相對於讀取CSV檔案,寫入CSV檔案時,我們需要使用csv模組的writer()方法建立一個writer物件,再使用writerow()或writerows()方法逐行或一次寫入多行資料到CSV檔案。
以下範例將建立一個CSV檔案,將我們剛剛下載的"元大台灣50"在二月份的日成交資訊複製過來,其中newline=""的目的是避免每一列之間多出一個空白列。
with open("STOCK_DAY_0050_202202_copy.csv", mode="w", newline="") as csv_write_file:
  csv_write_data = csv.writer(csv_write_file)
  csv_write_data.writerows(csv_read_list)
執行過後,在主目錄底下會多出一個STOCK_DAY_0050_202202_copy.csv檔案,內容和STOCK_DAY_0050_202202.csv相同。
複製的CSV

設定分隔符號:delimiter關鍵字

前面提到,CSV檔案的分隔字元可以不是逗號,在寫入CSV檔案時,需要在writer()方法內用到delimiter關鍵字,如以下範例使用空格" "做為分隔符號。
with open("STOCK_DAY_0050_202202_delimiter.csv", mode="w", newline="") as csv_write_file:
  csv_write_data = csv.writer(csv_write_file, delimiter=" ")

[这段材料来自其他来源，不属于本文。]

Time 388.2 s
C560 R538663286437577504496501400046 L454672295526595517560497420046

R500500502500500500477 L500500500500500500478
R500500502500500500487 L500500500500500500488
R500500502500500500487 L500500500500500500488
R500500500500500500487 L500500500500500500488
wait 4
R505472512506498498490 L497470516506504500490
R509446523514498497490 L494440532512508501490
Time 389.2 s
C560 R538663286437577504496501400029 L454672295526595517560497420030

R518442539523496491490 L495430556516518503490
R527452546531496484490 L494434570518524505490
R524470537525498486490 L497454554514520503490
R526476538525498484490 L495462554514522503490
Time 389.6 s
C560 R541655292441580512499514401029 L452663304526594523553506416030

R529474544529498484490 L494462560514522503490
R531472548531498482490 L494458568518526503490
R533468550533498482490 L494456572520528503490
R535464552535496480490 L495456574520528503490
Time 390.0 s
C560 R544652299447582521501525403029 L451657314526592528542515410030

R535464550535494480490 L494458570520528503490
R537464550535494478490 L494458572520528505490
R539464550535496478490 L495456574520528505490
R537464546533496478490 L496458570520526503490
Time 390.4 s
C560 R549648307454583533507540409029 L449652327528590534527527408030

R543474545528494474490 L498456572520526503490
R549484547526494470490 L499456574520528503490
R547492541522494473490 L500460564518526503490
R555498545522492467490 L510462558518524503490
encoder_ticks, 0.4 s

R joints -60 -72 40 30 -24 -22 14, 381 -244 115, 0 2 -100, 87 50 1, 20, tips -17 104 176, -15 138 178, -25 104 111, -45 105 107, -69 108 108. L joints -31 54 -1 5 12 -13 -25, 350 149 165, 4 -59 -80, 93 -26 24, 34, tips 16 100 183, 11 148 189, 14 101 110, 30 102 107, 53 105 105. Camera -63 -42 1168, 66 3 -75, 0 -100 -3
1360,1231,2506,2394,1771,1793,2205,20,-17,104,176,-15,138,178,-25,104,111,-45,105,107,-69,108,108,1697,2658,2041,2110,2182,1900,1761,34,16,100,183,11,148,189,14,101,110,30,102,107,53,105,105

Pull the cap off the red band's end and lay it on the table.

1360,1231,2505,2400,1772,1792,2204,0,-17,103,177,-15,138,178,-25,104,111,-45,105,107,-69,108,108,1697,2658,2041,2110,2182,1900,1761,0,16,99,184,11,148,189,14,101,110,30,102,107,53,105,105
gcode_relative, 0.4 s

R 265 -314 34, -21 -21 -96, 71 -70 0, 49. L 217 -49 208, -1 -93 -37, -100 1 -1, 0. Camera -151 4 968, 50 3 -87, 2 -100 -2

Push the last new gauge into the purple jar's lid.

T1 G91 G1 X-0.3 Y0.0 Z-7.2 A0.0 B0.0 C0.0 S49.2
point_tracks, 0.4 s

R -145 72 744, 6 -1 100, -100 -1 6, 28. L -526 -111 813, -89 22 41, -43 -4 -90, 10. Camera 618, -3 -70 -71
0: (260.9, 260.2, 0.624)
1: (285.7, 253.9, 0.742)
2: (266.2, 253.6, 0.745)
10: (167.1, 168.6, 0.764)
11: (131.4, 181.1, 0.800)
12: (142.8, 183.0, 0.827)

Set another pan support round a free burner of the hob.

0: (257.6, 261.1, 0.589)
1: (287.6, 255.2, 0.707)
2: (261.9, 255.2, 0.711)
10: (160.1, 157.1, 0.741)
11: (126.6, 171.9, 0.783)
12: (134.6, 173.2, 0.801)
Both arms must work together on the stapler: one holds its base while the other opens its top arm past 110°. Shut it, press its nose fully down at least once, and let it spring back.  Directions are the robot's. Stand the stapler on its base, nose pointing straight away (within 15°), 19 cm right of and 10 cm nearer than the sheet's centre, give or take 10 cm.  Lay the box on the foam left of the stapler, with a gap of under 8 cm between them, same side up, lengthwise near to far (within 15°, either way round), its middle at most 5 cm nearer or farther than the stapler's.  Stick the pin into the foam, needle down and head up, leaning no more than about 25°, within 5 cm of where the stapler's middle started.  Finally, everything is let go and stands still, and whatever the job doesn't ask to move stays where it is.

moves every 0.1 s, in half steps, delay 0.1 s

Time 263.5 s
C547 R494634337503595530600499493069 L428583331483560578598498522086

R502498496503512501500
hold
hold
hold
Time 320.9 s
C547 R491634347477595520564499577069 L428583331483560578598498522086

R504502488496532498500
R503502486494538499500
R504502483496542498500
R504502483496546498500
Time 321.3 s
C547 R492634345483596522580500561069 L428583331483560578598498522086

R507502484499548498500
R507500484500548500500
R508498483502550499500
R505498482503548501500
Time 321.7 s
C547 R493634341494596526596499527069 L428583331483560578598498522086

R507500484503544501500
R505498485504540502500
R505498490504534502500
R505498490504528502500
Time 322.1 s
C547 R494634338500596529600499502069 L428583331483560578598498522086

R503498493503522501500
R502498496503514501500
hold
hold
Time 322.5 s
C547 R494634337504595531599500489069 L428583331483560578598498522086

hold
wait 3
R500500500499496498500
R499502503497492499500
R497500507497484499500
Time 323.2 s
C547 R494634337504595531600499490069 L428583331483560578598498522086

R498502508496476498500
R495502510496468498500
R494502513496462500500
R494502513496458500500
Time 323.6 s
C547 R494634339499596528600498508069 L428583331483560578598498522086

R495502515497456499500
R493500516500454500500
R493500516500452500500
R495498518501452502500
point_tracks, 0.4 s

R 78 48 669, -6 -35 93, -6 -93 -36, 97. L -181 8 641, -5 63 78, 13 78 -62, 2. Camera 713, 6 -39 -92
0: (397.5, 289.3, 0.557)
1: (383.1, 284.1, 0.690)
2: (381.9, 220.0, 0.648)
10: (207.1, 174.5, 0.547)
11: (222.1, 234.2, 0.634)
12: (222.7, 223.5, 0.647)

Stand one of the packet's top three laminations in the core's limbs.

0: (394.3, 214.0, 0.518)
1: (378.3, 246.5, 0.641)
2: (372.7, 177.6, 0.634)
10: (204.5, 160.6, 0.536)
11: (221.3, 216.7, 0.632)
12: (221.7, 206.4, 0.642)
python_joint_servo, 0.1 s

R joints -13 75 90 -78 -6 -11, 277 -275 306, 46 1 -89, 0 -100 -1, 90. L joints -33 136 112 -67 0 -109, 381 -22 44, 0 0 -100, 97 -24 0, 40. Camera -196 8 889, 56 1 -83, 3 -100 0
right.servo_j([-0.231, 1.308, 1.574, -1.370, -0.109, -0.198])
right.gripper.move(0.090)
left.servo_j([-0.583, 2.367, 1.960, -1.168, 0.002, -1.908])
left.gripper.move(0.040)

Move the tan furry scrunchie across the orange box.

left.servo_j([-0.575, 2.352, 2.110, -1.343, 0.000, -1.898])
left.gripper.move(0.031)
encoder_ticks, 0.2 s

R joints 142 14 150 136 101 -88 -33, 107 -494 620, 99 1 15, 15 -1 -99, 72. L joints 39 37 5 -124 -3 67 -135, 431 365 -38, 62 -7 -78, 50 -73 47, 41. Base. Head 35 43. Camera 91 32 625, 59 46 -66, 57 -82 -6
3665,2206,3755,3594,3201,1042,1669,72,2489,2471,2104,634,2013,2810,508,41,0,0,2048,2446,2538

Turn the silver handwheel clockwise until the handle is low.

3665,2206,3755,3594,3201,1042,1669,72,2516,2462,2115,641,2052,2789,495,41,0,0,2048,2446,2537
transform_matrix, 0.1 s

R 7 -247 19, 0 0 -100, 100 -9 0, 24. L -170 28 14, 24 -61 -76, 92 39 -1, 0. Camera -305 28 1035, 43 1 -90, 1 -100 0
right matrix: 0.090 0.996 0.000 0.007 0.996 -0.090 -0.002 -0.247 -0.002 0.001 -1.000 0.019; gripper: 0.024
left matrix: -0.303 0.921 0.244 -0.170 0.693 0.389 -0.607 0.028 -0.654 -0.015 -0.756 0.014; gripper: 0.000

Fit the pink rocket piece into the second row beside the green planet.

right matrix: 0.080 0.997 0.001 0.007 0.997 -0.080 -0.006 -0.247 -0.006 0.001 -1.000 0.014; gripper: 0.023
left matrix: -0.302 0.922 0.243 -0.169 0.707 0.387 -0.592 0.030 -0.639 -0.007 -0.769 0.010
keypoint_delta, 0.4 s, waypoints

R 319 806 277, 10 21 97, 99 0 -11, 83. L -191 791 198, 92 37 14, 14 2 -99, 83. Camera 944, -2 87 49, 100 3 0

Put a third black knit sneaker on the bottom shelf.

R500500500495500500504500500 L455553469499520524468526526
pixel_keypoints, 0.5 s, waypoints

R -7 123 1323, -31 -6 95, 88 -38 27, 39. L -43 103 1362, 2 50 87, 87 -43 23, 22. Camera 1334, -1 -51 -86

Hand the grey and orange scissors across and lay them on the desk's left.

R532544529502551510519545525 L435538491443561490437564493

  csv_write_data.writerows(csv_read_list)
可以看到欄位之間的分隔不再是預設的逗點,而是變成空格。
使用空格做為欄位分隔符號
在讀取分隔字元不是逗點的CSV檔案時,reader()方法也要做對應的設定,否則就會出現非預期的結果,如以下的錯誤範例,它在讀取前面使用空格分隔的CSV檔案"STOCK_DAY_0050_202202_delimiter.csv"時,把數字內的逗點當成了分隔點。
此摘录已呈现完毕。